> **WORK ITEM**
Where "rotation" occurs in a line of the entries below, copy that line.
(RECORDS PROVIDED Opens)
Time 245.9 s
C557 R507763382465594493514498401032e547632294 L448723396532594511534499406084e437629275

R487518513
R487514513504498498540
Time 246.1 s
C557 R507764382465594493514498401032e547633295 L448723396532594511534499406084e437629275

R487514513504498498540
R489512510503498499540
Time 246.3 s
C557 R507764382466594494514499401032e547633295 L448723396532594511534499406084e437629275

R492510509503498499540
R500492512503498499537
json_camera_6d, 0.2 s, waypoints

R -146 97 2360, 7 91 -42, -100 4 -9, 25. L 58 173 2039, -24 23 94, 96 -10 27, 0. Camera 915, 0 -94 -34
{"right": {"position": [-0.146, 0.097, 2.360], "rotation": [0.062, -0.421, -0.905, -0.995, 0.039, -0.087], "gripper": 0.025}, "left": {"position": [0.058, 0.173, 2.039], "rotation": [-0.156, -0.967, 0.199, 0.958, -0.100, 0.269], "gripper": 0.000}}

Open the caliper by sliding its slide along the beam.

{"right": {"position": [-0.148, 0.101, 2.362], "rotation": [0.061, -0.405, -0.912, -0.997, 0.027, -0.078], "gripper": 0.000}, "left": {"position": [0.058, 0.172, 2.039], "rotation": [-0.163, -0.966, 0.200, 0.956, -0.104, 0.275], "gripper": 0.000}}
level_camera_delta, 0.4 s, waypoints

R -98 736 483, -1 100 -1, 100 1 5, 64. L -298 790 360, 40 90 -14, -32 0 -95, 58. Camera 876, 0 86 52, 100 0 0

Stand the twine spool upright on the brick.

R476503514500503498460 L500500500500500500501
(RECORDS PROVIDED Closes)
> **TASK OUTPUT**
{"right": {"position": [-0.146, 0.097, 2.360], "rotation": [0.062, -0.421, -0.905, -0.995, 0.039, -0.087], "gripper": 0.025}, "left": {"position": [0.058, 0.173, 2.039], "rotation": [-0.156, -0.967, 0.199, 0.958, -0.100, 0.269], "gripper": 0.000}}
{"right": {"position": [-0.148, 0.101, 2.362], "rotation": [0.061, -0.405, -0.912, -0.997, 0.027, -0.078], "gripper": 0.000}, "left": {"position": [0.058, 0.172, 2.039], "rotation": [-0.163, -0.966, 0.200, 0.956, -0.104, 0.275], "gripper": 0.000}}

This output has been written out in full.